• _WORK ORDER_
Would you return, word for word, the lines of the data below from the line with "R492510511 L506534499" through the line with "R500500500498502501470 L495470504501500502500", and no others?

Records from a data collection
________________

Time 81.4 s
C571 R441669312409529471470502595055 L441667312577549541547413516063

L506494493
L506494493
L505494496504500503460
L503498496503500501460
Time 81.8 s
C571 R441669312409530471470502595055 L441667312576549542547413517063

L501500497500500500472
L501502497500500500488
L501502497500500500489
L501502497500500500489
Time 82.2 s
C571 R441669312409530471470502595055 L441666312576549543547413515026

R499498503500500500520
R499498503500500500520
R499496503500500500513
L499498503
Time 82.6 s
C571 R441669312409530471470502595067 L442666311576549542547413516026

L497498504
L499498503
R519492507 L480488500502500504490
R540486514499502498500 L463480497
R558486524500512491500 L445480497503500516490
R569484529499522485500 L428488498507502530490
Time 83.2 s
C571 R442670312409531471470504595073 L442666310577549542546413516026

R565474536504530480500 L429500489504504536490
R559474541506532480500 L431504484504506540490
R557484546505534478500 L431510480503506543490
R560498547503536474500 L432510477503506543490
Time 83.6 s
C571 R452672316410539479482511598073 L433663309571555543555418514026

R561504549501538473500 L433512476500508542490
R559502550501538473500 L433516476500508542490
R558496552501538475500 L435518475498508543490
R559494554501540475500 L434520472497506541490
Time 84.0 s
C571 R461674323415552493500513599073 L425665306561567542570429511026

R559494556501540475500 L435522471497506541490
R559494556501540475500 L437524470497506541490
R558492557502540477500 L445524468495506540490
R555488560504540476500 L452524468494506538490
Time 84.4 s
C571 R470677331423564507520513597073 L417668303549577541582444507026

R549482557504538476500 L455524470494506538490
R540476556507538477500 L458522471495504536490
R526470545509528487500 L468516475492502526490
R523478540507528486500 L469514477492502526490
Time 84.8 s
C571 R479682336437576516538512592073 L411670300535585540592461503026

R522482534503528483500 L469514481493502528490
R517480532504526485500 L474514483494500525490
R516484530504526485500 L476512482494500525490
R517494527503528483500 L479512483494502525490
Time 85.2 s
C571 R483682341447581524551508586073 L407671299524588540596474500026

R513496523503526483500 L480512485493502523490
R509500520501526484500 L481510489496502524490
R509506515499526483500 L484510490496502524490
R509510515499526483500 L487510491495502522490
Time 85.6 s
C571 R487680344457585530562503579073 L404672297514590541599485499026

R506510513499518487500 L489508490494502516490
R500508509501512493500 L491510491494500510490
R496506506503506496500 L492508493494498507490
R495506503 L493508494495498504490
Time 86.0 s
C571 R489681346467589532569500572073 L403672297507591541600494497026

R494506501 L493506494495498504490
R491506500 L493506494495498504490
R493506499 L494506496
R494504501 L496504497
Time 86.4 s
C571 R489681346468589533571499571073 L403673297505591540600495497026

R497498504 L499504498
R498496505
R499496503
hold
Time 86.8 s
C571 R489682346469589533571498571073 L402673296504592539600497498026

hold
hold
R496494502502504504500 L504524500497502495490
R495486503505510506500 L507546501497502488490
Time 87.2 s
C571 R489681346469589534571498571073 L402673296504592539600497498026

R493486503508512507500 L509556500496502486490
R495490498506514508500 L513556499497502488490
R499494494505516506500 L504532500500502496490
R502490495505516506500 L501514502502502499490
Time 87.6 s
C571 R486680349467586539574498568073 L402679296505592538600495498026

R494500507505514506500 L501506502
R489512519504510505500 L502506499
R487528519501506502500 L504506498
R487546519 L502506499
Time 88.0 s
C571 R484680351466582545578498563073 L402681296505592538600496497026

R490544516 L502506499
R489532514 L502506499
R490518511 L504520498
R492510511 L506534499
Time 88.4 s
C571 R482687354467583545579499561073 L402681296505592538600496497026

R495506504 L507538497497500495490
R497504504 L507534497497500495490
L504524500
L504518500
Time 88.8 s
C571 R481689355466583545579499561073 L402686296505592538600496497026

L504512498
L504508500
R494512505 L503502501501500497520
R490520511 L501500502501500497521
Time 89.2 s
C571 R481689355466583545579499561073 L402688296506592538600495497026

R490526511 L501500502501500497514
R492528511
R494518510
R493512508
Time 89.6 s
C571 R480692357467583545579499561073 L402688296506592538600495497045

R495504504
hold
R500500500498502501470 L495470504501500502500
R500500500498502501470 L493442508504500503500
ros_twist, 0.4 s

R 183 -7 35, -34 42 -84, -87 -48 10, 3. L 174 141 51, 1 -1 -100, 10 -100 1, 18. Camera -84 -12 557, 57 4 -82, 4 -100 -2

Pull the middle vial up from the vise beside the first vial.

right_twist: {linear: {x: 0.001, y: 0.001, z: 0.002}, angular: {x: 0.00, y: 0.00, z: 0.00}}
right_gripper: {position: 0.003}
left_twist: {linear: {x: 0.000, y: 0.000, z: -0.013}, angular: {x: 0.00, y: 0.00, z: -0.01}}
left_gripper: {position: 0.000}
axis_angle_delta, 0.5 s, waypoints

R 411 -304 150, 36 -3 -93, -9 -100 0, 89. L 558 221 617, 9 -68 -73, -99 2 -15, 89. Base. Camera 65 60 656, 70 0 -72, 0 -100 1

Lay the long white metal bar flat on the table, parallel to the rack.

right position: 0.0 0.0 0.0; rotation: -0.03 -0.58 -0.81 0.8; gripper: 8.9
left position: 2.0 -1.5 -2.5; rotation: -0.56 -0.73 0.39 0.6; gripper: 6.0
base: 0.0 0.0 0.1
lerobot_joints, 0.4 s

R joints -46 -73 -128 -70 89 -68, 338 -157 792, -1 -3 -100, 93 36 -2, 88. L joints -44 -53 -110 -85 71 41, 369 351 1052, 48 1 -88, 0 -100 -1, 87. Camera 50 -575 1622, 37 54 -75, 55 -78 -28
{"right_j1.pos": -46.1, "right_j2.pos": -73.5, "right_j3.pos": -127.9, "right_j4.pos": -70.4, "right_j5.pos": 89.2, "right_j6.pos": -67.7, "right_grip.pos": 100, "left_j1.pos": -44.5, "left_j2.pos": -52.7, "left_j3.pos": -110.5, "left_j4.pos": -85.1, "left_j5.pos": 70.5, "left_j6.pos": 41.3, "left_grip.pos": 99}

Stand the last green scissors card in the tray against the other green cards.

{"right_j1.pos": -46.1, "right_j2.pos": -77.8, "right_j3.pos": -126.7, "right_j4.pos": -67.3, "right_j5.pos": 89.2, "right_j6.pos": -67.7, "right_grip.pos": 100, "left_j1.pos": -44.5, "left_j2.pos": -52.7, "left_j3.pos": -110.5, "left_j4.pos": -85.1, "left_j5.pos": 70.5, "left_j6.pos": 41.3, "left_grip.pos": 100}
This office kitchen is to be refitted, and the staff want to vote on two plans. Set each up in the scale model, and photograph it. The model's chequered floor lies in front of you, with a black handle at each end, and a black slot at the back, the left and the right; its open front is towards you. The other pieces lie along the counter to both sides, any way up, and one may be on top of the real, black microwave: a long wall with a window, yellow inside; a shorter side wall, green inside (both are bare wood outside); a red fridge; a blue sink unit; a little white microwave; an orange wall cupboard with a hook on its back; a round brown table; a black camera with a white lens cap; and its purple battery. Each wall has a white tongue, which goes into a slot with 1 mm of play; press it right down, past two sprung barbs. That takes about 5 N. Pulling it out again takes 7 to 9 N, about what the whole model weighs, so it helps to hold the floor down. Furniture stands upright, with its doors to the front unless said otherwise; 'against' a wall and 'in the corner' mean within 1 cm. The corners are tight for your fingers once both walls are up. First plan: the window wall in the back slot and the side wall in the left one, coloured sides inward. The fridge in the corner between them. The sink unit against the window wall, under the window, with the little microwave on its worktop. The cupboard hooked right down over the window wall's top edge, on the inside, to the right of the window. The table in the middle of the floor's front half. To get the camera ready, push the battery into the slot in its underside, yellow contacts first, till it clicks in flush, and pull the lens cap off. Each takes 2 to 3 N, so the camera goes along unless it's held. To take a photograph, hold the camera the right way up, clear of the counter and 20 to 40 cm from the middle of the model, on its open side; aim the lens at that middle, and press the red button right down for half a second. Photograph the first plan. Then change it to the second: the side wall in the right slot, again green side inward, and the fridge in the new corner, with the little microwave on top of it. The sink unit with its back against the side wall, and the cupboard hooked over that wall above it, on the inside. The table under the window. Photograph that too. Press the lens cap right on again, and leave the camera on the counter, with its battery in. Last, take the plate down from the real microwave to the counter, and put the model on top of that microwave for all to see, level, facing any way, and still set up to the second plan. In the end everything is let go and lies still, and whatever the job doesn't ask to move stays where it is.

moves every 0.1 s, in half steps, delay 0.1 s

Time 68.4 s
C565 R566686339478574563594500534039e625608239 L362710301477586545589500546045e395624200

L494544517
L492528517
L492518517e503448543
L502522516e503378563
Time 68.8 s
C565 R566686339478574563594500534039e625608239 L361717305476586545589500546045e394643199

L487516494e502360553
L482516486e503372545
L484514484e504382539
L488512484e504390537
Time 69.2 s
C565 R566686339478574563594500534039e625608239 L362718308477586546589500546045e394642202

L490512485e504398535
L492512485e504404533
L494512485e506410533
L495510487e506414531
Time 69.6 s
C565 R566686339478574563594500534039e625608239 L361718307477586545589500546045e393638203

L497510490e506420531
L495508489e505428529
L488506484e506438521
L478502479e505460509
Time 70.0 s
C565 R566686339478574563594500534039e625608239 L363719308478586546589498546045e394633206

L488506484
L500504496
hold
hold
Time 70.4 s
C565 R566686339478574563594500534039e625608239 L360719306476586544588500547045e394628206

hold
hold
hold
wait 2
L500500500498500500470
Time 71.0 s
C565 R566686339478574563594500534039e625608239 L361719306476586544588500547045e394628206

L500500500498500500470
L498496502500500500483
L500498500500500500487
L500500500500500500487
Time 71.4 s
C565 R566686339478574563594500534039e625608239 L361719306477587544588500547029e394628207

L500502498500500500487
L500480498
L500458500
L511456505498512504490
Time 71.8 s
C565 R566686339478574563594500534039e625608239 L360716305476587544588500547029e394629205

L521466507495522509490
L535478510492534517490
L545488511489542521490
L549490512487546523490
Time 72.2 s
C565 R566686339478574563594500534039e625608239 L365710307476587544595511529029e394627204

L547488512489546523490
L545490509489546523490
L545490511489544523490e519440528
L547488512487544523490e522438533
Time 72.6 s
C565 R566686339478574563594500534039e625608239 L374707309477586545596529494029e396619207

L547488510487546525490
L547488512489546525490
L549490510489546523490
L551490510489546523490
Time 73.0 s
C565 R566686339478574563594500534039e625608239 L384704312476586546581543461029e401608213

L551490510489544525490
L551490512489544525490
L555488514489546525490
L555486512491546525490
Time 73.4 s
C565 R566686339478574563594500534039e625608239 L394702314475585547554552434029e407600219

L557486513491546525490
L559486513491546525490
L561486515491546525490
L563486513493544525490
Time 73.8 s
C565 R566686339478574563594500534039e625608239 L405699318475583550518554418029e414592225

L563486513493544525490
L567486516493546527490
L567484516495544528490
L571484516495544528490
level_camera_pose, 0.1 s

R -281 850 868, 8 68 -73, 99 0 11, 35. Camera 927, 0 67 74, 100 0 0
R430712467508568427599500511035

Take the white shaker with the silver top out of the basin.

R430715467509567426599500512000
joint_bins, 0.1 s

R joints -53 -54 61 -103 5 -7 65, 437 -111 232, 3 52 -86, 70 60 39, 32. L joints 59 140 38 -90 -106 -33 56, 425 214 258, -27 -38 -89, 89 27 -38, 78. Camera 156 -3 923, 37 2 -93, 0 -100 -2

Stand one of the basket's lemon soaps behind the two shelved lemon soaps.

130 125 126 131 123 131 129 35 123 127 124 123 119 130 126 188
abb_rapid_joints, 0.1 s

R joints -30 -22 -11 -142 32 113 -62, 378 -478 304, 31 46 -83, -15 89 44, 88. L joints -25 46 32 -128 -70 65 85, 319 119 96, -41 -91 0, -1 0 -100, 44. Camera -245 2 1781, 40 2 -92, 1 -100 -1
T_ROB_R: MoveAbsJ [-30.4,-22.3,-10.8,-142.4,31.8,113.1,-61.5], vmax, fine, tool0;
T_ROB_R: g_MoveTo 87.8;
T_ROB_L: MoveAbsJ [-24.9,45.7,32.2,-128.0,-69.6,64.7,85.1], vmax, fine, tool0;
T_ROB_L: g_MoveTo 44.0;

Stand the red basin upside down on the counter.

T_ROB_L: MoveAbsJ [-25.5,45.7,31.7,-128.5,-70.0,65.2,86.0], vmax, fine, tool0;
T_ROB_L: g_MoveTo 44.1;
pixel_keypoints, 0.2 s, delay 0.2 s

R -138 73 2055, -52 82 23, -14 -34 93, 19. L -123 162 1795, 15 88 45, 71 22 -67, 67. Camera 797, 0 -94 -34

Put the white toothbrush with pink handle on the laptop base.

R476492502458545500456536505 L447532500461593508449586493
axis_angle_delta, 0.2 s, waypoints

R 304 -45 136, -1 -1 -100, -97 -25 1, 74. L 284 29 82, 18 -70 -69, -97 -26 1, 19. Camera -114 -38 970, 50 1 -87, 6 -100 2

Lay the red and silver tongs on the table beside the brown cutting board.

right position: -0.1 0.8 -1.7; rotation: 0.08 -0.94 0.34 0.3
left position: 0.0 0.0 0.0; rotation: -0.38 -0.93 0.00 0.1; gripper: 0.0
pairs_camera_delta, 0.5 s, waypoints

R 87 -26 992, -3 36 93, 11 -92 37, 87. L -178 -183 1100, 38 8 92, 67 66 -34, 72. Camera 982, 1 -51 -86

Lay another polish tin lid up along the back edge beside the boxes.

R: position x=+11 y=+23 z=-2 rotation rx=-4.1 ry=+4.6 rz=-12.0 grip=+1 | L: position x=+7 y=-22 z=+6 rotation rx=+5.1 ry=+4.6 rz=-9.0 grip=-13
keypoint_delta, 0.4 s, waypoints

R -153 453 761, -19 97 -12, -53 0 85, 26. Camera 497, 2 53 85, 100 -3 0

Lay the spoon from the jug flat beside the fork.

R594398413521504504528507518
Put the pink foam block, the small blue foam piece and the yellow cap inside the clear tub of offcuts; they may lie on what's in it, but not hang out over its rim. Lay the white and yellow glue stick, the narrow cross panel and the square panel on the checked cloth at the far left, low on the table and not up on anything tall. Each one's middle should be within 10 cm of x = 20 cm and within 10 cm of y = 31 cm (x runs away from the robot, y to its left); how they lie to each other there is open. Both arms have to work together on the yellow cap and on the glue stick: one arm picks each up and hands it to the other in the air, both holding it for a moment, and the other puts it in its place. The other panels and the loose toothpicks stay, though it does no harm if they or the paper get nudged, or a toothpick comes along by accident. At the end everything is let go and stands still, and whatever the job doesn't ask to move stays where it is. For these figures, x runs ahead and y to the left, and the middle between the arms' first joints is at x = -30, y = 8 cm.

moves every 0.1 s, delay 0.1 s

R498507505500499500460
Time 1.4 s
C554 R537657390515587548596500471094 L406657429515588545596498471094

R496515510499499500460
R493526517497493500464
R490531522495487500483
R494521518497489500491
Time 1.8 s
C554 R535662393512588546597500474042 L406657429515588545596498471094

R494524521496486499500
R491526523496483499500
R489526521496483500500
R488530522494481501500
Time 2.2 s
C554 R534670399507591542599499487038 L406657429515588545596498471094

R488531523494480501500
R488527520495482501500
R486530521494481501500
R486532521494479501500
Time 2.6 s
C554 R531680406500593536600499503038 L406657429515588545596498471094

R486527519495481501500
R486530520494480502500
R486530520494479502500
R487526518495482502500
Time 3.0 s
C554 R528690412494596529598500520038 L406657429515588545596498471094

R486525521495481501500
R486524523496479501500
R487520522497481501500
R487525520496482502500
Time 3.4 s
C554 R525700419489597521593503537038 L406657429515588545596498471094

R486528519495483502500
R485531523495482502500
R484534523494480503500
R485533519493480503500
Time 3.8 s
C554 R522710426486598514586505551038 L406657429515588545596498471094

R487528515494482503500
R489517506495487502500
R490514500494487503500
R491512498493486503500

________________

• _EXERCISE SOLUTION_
R492510511 L506534499
Time 88.4 s
C571 R482687354467583545579499561073 L402681296505592538600496497026

R495506504 L507538497497500495490
R497504504 L507534497497500495490
L504524500
L504518500
Time 88.8 s
C571 R481689355466583545579499561073 L402686296505592538600496497026

L504512498
L504508500
R494512505 L503502501501500497520
R490520511 L501500502501500497521
Time 89.2 s
C571 R481689355466583545579499561073 L402688296506592538600495497026

R490526511 L501500502501500497514
R492528511
R494518510
R493512508
Time 89.6 s
C571 R480692357467583545579499561073 L402688296506592538600495497045

R495504504
hold
R500500500498502501470 L495470504501500502500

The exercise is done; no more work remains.